Athersys is a clinical-stage biotechnology company developing novel and proprietary best-in-class therapies designed to extend and enhance the quality of human life. The Company’s focus is on the treatment of medical conditions where there is significant unmet clinical need. Athersys is developing MultiStem®, a patented, adult-derived “off-the-shelf” stem cell product platform, for multiple disease indications in the areas of neurological, cardiovascular and inflammatory and immune disease. The Company currently has six clinical-stage programs including for the treatment of stroke, acute myocardial infarction (AMI), Acute Respiratory Distress Syndrome (ARDS), spinal cord injury and other areas. Athersys has forged a network of strategic alliances and collaborations with leading pharmaceutical and biotechnology companies, as well as world-renowned research and clinical institutions in the U.S. and Europe to further develop its platform and products.
Athersys, Inc. announced today that multipotent adult progenitor cells (MAPC®), used in Athersys’ MultiStem® cell therapy currently in clinical development, are effective in improving the health of animals after acute rodent spinal cord injury. Intravenous administration of MAPC one day after injury prevented loss of spinal cord tissue resulting in significant improvement of walking function and urinary control. These exciting new findings were published today in a peer-reviewed article in Nature’s Scientific Reports http://www.nature.com/articles/srep16795.
Nervous system injuries, including spinal cord injury, traumatic brain injury and stroke, result in excessive inflammation, which is toxic to surrounding healthy tissue. Therefore, modulation of the immune system has long been an acute therapeutic target for neurological injury and disease. In this study, a single dose of MAPC was administered to rodents one day following severe spinal cord injury. Injured animals that received treatment demonstrated significantly improved voluntary control of bladder function, walking ability and preservation of at-risk nervous tissue. Further, the study defines a key mechanism of action of MAPC treatment, which occurs through the modulation of neuro-inflammation, including a significant reduction of inflammatory cell accumulation within the injury.
“The results described in this important publication build on and are consistent with previously completed preclinical and clinical studies in acute neurological injuries, including the Phase 2 study in ischemic stroke,” commented Dr. Robert Mays, Senior Vice President and Head of Neurosciences at Athersys. “The data show consistent mechanisms of action for MultiStem in targeting and modulating the immune system, and enhancing recovery and repair. Importantly, these results support our belief that the intravenous administration of MultiStem may lead to durable and substantial benefits in humans, which is consistent with our clinical observations in other programs. Athersys commends the outstanding work of Jerry Silver’s lab at Case Western Reserve University School of Medicine, and we look forward to additional progress that will enable the clinical translation of this therapy for spinal cord injured patients.”

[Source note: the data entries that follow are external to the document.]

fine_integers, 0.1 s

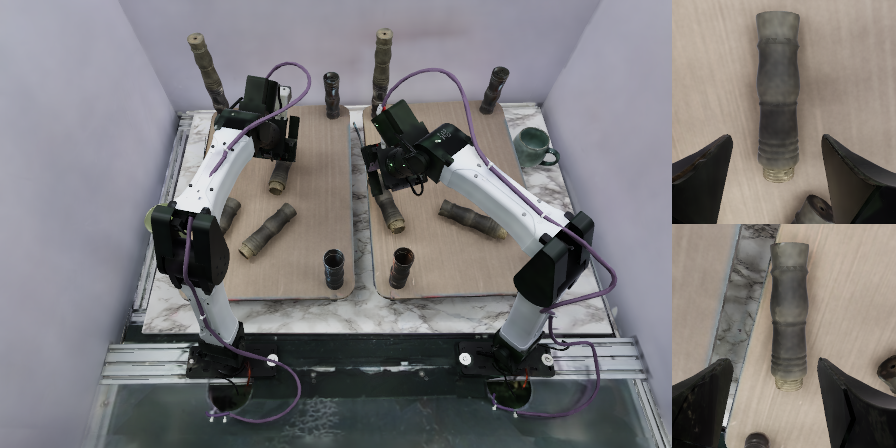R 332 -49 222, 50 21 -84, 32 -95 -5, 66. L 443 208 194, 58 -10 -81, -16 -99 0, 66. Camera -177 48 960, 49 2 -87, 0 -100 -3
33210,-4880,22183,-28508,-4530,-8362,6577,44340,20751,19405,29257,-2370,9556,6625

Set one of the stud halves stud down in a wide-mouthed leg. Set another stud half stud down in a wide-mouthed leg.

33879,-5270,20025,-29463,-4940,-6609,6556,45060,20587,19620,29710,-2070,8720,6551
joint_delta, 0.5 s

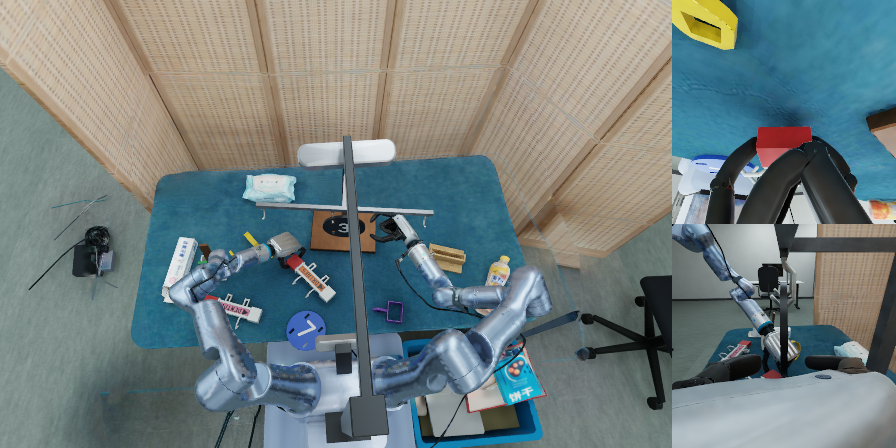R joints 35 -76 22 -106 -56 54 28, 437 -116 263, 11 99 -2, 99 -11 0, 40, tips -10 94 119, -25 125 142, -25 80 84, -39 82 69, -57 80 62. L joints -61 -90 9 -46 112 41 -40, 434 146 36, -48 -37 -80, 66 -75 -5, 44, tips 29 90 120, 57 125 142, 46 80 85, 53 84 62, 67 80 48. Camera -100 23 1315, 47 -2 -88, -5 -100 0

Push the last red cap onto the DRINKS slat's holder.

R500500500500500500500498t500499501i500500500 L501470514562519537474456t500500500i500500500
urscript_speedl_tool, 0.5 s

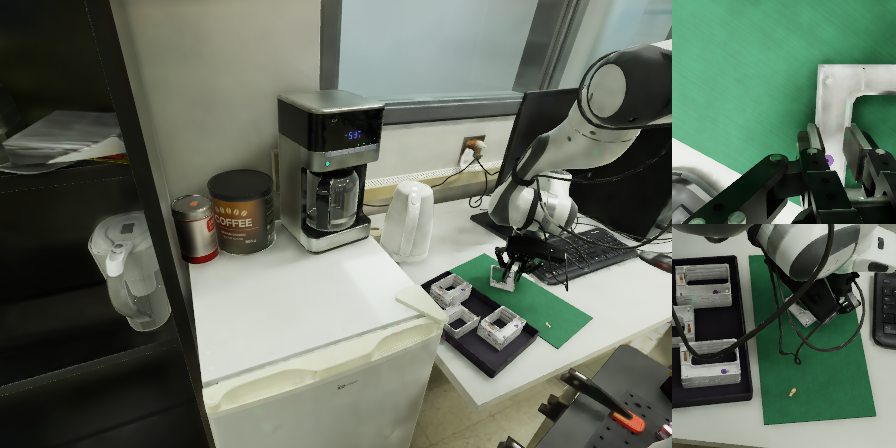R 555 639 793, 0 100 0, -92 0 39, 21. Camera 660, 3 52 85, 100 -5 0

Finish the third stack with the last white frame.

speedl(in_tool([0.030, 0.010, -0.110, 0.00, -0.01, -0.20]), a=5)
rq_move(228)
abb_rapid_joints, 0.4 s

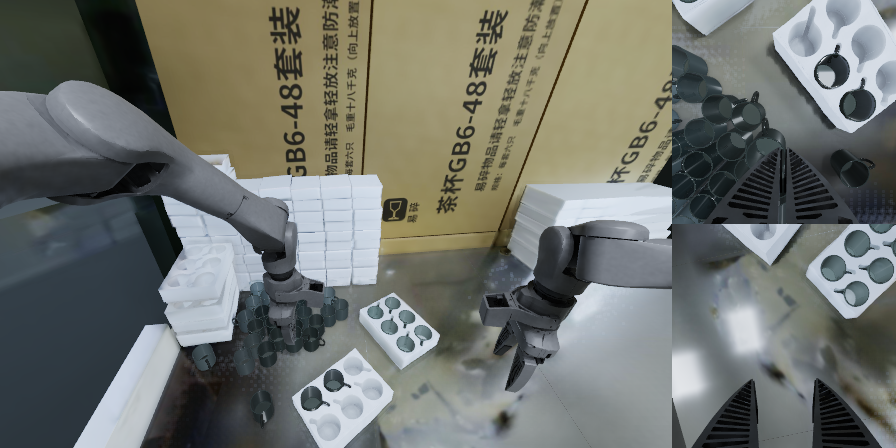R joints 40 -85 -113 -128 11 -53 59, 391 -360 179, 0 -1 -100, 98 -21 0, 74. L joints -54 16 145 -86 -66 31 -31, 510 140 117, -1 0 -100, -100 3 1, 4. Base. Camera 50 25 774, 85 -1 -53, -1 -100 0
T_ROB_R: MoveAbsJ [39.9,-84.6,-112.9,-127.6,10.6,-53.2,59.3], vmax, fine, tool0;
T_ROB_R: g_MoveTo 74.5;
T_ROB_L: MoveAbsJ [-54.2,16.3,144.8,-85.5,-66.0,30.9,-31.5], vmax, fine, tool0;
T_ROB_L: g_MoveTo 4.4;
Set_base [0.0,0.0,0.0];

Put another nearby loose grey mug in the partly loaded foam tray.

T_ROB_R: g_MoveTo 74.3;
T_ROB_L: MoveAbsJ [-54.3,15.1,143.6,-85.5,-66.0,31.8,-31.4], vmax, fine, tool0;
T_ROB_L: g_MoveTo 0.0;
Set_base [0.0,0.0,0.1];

The authors examined the biodistribution of MAPC cells following injury and observed that large numbers homed to the spleen, a primary reservoir for inflammatory cells in the body. These findings are consistent with other evidence suggesting that a primary effect of this cell therapy occurs through modulation of systemic inflammation via splenic interactions. Close examination of the spinal cord injury site, peripheral blood, and the spleen identified meaningful changes in inflammatory pathways after MAPC administration.
This study builds on a decade-long collaboration between Athersys and Case Western Reserve University School of Medicine, led by Professor Jerry Silver, Ph.D., of the Department of Neurosciences. Dr. Silver stated, “Spinal cord injury continues to devastate the lives of many. Although a great deal of research needs to be undertaken in the field, we are pleased to see that MultiStem therapy is efficacious in promoting the recovery of locomotor and urinary functions in rodents. I am especially excited with this therapy as it circumvents the need for directed therapeutic delivery into the vulnerable, recently injured spinal cord. We look forward to working with Athersys and other leaders in the science community to fill this critical treatment gap.”
This study provides additional strong support for the use of MultiStem as a therapeutic for human acute spinal cord injury with the overall goals of improving quality of life, motor control, and reducing long-term patient care costs. According to the Christopher and Dana Reeve Foundation, the cost of spinal cord injury is estimated to be from $500,000 to more than $3 million per patient, depending on severity. Donna Sullivan, Project Director for Unite 2 Fight Paralysis, commented, “We are excited by these results in rodent models of spinal cord injury, which demonstrate that MultiStem therapy may have the potential to enhance patients’ lives by improving critical locomotor and bladder functions. Improvement in these functions will reduce the many life threatening secondary conditions, which are a result of the loss of these functions. Unite 2 Fight Paralysis looks forward to additional opportunities to partner with this team of scientists to bring this cell therapy to the bedside.”
The research was coordinated by Dr. Sarah Busch and other Athersys scientists in collaboration with Dr. Jerry Silver, graduate student Marc DePaul, and other scientists from Case Western Reserve University School of Medicine, with grant support from The Ohio Third Frontier.